A kind of shamed dismay filled him now. Tonight, for the first time, Nona had become desirable to him—perhaps because someone else had not only desired her but possessed her. Tonight, for the first time in his imagination, she had run a bright parallel to the tormenting beauty of Julie Cartaret, and in his simple way he had thought to supplant the one with the other.

“All right, Nona,” he said heavily, “I know I shouldn’t have spoken to you about it tonight. I ought to have known how you would take it. But I meant what I said, anyhow. And if you ever change your mind—”

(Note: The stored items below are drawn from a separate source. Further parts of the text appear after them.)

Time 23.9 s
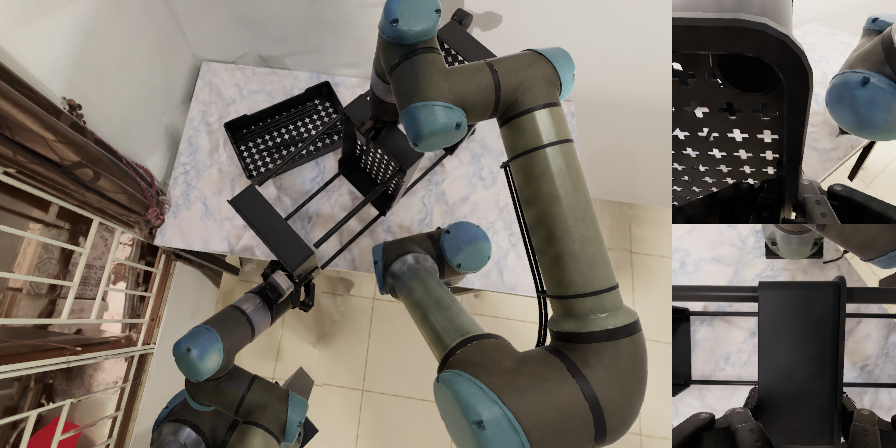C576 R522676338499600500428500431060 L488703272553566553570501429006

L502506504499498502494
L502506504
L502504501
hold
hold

“I’ll tell you,” she said shortly, and her profile was very clear and straight-lifted against the pale, cool evening. Nothing was breaking within her now, Ivar thought, rebuffed; it was Nona Darnell, within herself, complete and proud—the Cove and him outside.

The stars in this latitude in late June, Ivar thought in his way, were only a slightly more concentrated silver-blue than the sky itself, so that upon looking upward you were perplexed by an indiscriminate panoply of brilliance for which there was no immediate cause. Upon looking about you, you found unaccountable thin light falling upon leaves and twigs and white stones, rendering them large in wonder, removed from their familiar smallness. To meet anyone you knew under this light was to experience a change in him, no matter how commonplace he might ordinarily be.

Nona and Ivar had proceeded only a short distance down the road when out of the dusk the curiously stooped, awkward figure of a man came toward them. It was Ethan Ashe, his hair straggling half way to his shoulders, his black, restless eyes giving Nona and Ivar a sort of imperious recognition while he was still some paces away.

He stood stock still in the road and waited until they had come up to him. Then he looked from one to the other with his piercing stare. “The moon will rise in half an hour,” Ethan Ashe intoned. “Go down to the shore and see. There may be dancing in the moonlight. There was dancing last night. Go down and see.”

Then instantly he plunged past them up the road and Nona stood looking vacantly before her. Ivar looked back at Ethan’s uncouth, vanishing figure and laughed brusquely.

“The poor old loon!” he remarked and took Nona’s arm stoutly in his hand. “He doesn’t scare you, does he?”

Nona laughed lightly. “You don’t understand him,” she said. “Ethan is a poet—he sees the Spaniards dancing down there. We ought to be sorry we don’t.”

They had come to a turn in the road where the trees receded and revealed to them a fan-shaped device of the bay under the wakeful transparency of the sky. And upon the glassy floor of water, like spilled red wine, lay the mark of the rising moon.